With broadband, you'll get used to downloading CD albums in a matter of seconds and watching streaming video while making a phone call. "Information seems to fill the pipe available for it," says Phil Otto, CEO of Terraops, a high-speed video-transmission company. "Capacity leads to demand, which leads to more capacity." Providing the capacity is where telecom companies expect to cash in.

STOCK ANSWERS

In fact, they've already started. Total revenues for all U.S. carriers in 1997 were up 40% from four years earlier. The number of fax machines roughly doubled in that period, suggesting that the data revolution was under way before the Internet became a household word. Wireless calling was the fastest-growing sector, but rather than rest on their laurels, manufacturers are pushing ahead with mobile phones that tap directly into the Internet.

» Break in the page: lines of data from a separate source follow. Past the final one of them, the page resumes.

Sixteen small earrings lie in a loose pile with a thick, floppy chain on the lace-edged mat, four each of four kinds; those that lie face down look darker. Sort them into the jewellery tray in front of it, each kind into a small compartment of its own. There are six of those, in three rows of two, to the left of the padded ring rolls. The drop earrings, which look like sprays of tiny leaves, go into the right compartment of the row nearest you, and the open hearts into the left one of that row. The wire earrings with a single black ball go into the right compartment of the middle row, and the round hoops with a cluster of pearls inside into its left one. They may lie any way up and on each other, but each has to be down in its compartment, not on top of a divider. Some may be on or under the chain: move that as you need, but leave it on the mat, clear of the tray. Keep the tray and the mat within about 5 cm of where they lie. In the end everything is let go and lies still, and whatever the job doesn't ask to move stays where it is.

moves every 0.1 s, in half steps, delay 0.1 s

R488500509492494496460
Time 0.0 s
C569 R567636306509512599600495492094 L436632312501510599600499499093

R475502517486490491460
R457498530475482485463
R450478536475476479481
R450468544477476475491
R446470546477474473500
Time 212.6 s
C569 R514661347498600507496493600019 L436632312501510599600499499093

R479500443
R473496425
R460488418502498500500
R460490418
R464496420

From Wall Street, the word is go. Over the year that ended June 30, the Dow Jones index that tracks telecom carriers returned a robust 40%; its three-year annualized return was 32%. The racier Nasdaq telecom index returned 59% for the year and an annualized 43% over three years. Brian Stansky, manager ofT. Rowe Price Media & Telecommunications fund, compares the group's run-up to the biotech bubble of the early '90s. "It's like having too many tadpoles in the pond--eventually there will be an epidemic that takes a lot of them out," he says.

Larger companies are hedging their bets by buying into or merging with other players in their search for new technology or new markets. Two significant deals were reached recently: US West, a Baby Bell that provides local telephone service in 14 states, agreed to merge with Qwest Communications, an upstart long-distance company. And Global Crossing, a two-year-old firm that operates a trans-atlantic fiber-optic cable, struck a pact With Frontier Corp.